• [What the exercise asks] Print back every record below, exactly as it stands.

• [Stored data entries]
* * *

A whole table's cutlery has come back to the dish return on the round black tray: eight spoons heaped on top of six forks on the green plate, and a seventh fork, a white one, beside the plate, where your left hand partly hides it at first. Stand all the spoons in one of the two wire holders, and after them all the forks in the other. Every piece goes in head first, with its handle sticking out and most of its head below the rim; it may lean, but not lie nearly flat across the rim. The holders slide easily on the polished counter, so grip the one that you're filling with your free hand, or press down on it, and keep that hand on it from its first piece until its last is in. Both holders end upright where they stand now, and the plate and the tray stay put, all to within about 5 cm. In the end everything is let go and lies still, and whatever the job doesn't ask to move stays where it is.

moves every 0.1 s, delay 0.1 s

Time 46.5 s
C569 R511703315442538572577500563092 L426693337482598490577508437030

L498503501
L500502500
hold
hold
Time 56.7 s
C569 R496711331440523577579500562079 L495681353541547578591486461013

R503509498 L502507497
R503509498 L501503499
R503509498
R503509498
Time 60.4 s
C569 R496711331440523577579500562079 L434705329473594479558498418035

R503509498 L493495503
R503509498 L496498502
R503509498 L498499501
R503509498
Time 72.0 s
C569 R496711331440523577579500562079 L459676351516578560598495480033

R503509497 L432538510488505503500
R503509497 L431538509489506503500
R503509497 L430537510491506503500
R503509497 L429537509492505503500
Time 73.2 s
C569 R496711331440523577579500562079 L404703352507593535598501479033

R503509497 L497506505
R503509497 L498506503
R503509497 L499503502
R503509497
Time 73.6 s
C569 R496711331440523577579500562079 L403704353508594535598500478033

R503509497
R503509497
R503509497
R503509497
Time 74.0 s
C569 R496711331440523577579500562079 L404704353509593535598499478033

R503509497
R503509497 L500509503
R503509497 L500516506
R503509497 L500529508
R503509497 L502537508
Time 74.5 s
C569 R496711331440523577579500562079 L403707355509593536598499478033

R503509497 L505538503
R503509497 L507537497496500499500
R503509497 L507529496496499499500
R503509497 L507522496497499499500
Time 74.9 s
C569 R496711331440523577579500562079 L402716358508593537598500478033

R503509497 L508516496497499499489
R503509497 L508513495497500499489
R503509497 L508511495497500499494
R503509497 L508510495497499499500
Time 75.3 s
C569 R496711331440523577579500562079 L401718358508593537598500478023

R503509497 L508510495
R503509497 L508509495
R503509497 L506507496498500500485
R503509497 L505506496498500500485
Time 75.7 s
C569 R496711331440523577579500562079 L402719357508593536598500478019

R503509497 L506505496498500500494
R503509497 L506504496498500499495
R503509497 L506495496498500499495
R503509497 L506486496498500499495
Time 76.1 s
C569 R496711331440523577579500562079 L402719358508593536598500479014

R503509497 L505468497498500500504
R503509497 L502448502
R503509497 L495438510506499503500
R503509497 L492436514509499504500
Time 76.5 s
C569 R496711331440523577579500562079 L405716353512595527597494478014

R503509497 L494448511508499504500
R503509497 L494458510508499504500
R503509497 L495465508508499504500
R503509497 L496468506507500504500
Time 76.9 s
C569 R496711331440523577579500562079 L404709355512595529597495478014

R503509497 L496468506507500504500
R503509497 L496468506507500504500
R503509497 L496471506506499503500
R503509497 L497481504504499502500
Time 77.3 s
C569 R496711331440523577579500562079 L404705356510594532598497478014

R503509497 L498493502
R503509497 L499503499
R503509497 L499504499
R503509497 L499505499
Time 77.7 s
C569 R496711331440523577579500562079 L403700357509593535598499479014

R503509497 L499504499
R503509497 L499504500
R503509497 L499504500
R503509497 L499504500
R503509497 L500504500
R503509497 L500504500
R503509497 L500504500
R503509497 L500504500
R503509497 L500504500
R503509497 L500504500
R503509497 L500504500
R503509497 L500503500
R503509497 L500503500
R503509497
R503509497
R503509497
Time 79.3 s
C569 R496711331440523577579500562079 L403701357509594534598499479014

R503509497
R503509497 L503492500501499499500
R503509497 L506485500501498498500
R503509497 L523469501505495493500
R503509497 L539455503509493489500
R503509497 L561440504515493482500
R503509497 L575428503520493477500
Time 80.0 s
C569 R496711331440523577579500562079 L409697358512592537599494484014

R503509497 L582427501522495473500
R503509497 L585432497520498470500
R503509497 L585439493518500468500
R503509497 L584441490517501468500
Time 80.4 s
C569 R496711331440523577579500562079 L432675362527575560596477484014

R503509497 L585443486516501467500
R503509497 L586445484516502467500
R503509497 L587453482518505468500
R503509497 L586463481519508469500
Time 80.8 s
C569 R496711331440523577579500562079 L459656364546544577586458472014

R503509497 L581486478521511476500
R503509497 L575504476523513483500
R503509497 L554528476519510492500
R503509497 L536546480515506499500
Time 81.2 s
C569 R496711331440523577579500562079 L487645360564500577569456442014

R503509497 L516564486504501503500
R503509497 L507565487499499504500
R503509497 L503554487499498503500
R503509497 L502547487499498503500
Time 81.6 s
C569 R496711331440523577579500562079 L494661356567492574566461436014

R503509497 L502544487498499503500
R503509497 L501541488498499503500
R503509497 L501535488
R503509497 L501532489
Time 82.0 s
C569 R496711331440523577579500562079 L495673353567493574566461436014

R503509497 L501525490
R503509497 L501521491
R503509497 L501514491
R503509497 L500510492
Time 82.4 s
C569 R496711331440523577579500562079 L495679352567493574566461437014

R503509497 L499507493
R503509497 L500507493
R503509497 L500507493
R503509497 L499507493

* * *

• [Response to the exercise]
A whole table's cutlery has come back to the dish return on the round black tray: eight spoons heaped on top of six forks on the green plate, and a seventh fork, a white one, beside the plate, where your left hand partly hides it at first. Stand all the spoons in one of the two wire holders, and after them all the forks in the other. Every piece goes in head first, with its handle sticking out and most of its head below the rim; it may lean, but not lie nearly flat across the rim. The holders slide easily on the polished counter, so grip the one that you're filling with your free hand, or press down on it, and keep that hand on it from its first piece until its last is in. Both holders end upright where they stand now, and the plate and the tray stay put, all to within about 5 cm. In the end everything is let go and lies still, and whatever the job doesn't ask to move stays where it is.

moves every 0.1 s, delay 0.1 s

Time 46.5 s
C569 R511703315442538572577500563092 L426693337482598490577508437030

L498503501
L500502500
hold
hold
Time 56.7 s
C569 R496711331440523577579500562079 L495681353541547578591486461013

R503509498 L502507497
R503509498 L501503499
R503509498
R503509498
Time 60.4 s
C569 R496711331440523577579500562079 L434705329473594479558498418035

R503509498 L493495503
R503509498 L496498502
R503509498 L498499501
R503509498
Time 72.0 s
C569 R496711331440523577579500562079 L459676351516578560598495480033

R503509497 L432538510488505503500
R503509497 L431538509489506503500
R503509497 L430537510491506503500
R503509497 L429537509492505503500
Time 73.2 s
C569 R496711331440523577579500562079 L404703352507593535598501479033

R503509497 L497506505
R503509497 L498506503
R503509497 L499503502
R503509497
Time 73.6 s
C569 R496711331440523577579500562079 L403704353508594535598500478033

R503509497
R503509497
R503509497
R503509497
Time 74.0 s
C569 R496711331440523577579500562079 L404704353509593535598499478033

R503509497
R503509497 L500509503
R503509497 L500516506
R503509497 L500529508
R503509497 L502537508
Time 74.5 s
C569 R496711331440523577579500562079 L403707355509593536598499478033

R503509497 L505538503
R503509497 L507537497496500499500
R503509497 L507529496496499499500
R503509497 L507522496497499499500
Time 74.9 s
C569 R496711331440523577579500562079 L402716358508593537598500478033

R503509497 L508516496497499499489
R503509497 L508513495497500499489
R503509497 L508511495497500499494
R503509497 L508510495497499499500
Time 75.3 s
C569 R496711331440523577579500562079 L401718358508593537598500478023

R503509497 L508510495
R503509497 L508509495
R503509497 L506507496498500500485
R503509497 L505506496498500500485
Time 75.7 s
C569 R496711331440523577579500562079 L402719357508593536598500478019

R503509497 L506505496498500500494
R503509497 L506504496498500499495
R503509497 L506495496498500499495
R503509497 L506486496498500499495
Time 76.1 s
C569 R496711331440523577579500562079 L402719358508593536598500479014

R503509497 L505468497498500500504
R503509497 L502448502
R503509497 L495438510506499503500
R503509497 L492436514509499504500
Time 76.5 s
C569 R496711331440523577579500562079 L405716353512595527597494478014

R503509497 L494448511508499504500
R503509497 L494458510508499504500
R503509497 L495465508508499504500
R503509497 L496468506507500504500
Time 76.9 s
C569 R496711331440523577579500562079 L404709355512595529597495478014

R503509497 L496468506507500504500
R503509497 L496468506507500504500
R503509497 L496471506506499503500
R503509497 L497481504504499502500
Time 77.3 s
C569 R496711331440523577579500562079 L404705356510594532598497478014

R503509497 L498493502
R503509497 L499503499
R503509497 L499504499
R503509497 L499505499
Time 77.7 s
C569 R496711331440523577579500562079 L403700357509593535598499479014

R503509497 L499504499
R503509497 L499504500
R503509497 L499504500
R503509497 L499504500
R503509497 L500504500
R503509497 L500504500
R503509497 L500504500
R503509497 L500504500
R503509497 L500504500
R503509497 L500504500
R503509497 L500504500
R503509497 L500503500
R503509497 L500503500
R503509497
R503509497
R503509497
Time 79.3 s
C569 R496711331440523577579500562079 L403701357509594534598499479014

R503509497
R503509497 L503492500501499499500
R503509497 L506485500501498498500
R503509497 L523469501505495493500
R503509497 L539455503509493489500
R503509497 L561440504515493482500
R503509497 L575428503520493477500
Time 80.0 s
C569 R496711331440523577579500562079 L409697358512592537599494484014

R503509497 L582427501522495473500
R503509497 L585432497520498470500
R503509497 L585439493518500468500
R503509497 L584441490517501468500
Time 80.4 s
C569 R496711331440523577579500562079 L432675362527575560596477484014

R503509497 L585443486516501467500
R503509497 L586445484516502467500
R503509497 L587453482518505468500
R503509497 L586463481519508469500
Time 80.8 s
C569 R496711331440523577579500562079 L459656364546544577586458472014

R503509497 L581486478521511476500
R503509497 L575504476523513483500
R503509497 L554528476519510492500
R503509497 L536546480515506499500
Time 81.2 s
C569 R496711331440523577579500562079 L487645360564500577569456442014

R503509497 L516564486504501503500
R503509497 L507565487499499504500
R503509497 L503554487499498503500
R503509497 L502547487499498503500
Time 81.6 s
C569 R496711331440523577579500562079 L494661356567492574566461436014

R503509497 L502544487498499503500
R503509497 L501541488498499503500
R503509497 L501535488
R503509497 L501532489
Time 82.0 s
C569 R496711331440523577579500562079 L495673353567493574566461436014

R503509497 L501525490
R503509497 L501521491
R503509497 L501514491
R503509497 L500510492
Time 82.4 s
C569 R496711331440523577579500562079 L495679352567493574566461437014

R503509497 L499507493
R503509497 L500507493
R503509497 L500507493
R503509497 L499507493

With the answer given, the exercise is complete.